I hate activities at the weekend tbh but my DC's have so much energy and as they grow to teenagers I really want them to continue with a sport if possible and they really enjoy it but it does eat into the day especially when you are solo. Sometimes I keep it simple and just go out for a good run around in the morning and then they can chill, watch movies in the afternoon especially on a Sunday as we all need a day of rest.

Owieeee · 20/03/2022 07:16

*just 8 hours sleep

OrangeSamphire · 20/03/2022 07:18

Are you happy with this life OP? It sounds (on the surface), quite functional and not massively joyful. And that alone can make a person exhausted.

Also, is your DH taking the share of life admin / chores? They really ramp up at this stage in life with kids getting older.

olympicsrock · 20/03/2022 07:20

You get up super early and do masses including lots of physical exercise . No wonder you are tired.
I do think you are trying to do too much.
The sacrifice is evening tv chill time to get enough rest

Smarshian · 20/03/2022 07:31

@OrangeSamphire

Are you happy with this life OP? It sounds (on the surface), quite functional and not massively joyful. And that alone can make a person exhausted.

Also, is your DH taking the share of life admin / chores? They really ramp up at this stage in life with kids getting older.
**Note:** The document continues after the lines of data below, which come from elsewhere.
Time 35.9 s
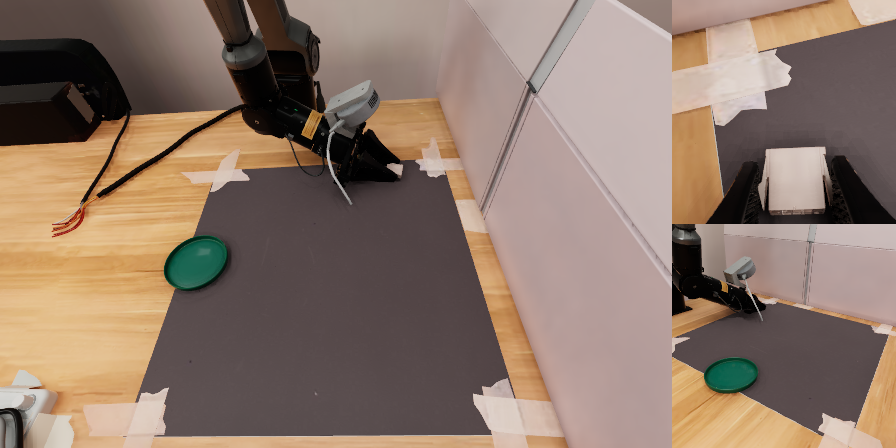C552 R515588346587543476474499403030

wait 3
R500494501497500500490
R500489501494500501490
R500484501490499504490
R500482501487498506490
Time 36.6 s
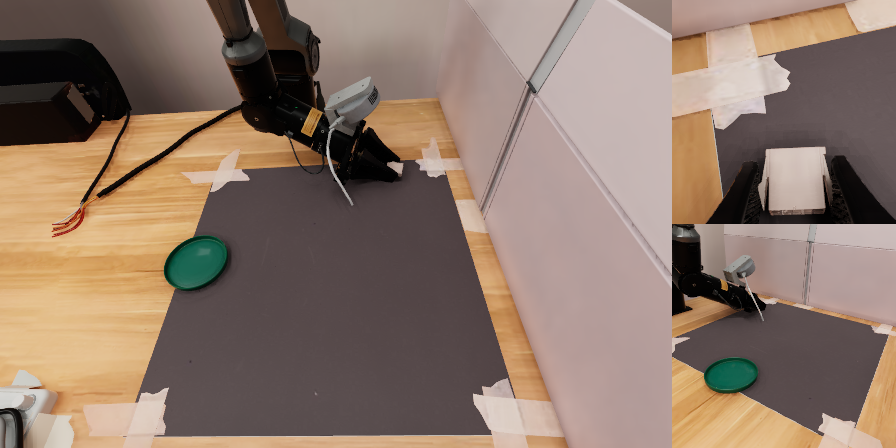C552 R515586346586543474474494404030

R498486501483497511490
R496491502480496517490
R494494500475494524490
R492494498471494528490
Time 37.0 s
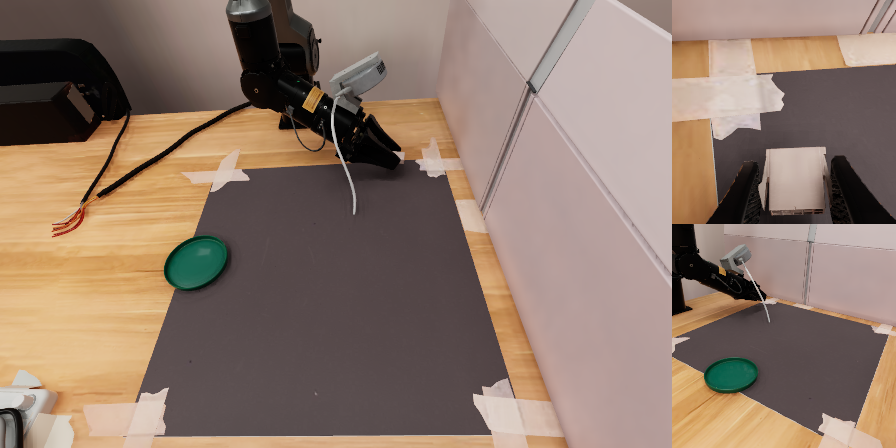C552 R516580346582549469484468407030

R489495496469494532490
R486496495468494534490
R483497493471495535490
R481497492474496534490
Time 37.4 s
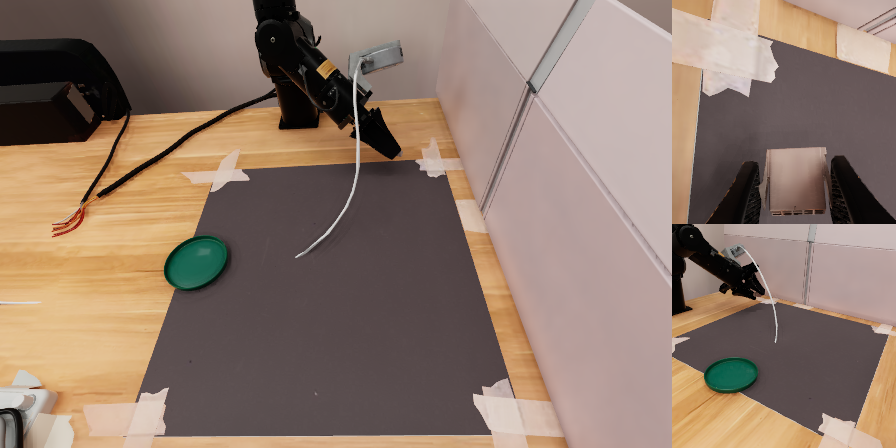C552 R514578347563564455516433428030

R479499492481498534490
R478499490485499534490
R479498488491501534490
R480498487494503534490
I think this may be where the issue is. I don’t feel like I’m really enjoying my weekends at the moment as it’s just a long list of things to do. DH is very good at doing his fair share of practical things around the house (cooking, bins, general tidying) and we have a cleaner every other week for a couple of hours who does the extra bits we need. He is not so good at all the ‘mental load bits’, eg sorting out childcare options for the school holidays, paying nursery bills, homework, making Easter bonnets, organising babysitters for when we have an evening event planned, buying and sorting gifts etc etc are just a few things on my mind at the moment.
OP posts:
pilates · 20/03/2022 07:36

Wow you are super woman with all the exercise on top of a busy life. Could your husband do alternative Saturday’s for golf? 8 hours is a decent amount of sleep imo and your children don’t need to be doing constant activities. They need to learn to entertain themselves. I am pleased you are playing netball/running. This is quite refreshing to read that you are doing something for yourself. Could your husband do more to ease the burden?

blublub · 20/03/2022 07:44

If I don’t have a day at home I go bonkers. Saturday fun day Sunday roast, film popcorn and crafts/gardening. Buy a cake mix, pre-organised craft, film. Pjs and relax!

Lady0racle · 20/03/2022 08:01

I’m also constantly exhausted. I work full time, I’m a single parent and I also do a similar amount of exercise.

My DCs are a bigger and can be left unsupervised so I do make sure I factor I know some rest time at weekends. I had a nap yesterday afternoon and it does make a difference. I need to recharge at weekends or I find it difficult to function during the week.

OrangeSamphire · 20/03/2022 09:18

This may sound a bit ‘woo’ to some, but modern lives can all too easily crush the bits of us that we need to sustain to hold on to our own vitality.

Creativity, spirituality (whatever that looks like for you), and time in nature.

It’s difficult to offload many of the things that make our lives exhausting but we can reignite some of our own energy from within.

Sweetmotherofallthatisholyabov · 20/03/2022 09:27

When lockdown started I spent a while trying to get my guys doing table games so play doh, colouring, Lego, sand. Anything to keep them static and focussed for a while. That and fort making means we can chill a bit inside at weekends. Our standards for tidiness are low and we have a cleaner. I am sahm so I'll take on most of the life admin but when dc3 was born I basically handed it over to dh for a few months. I asked him if he wanted a list or cheat sheet because I had my way of doing things (I had found settling into sahm really stressful) or did he want to muddle through and he was fine.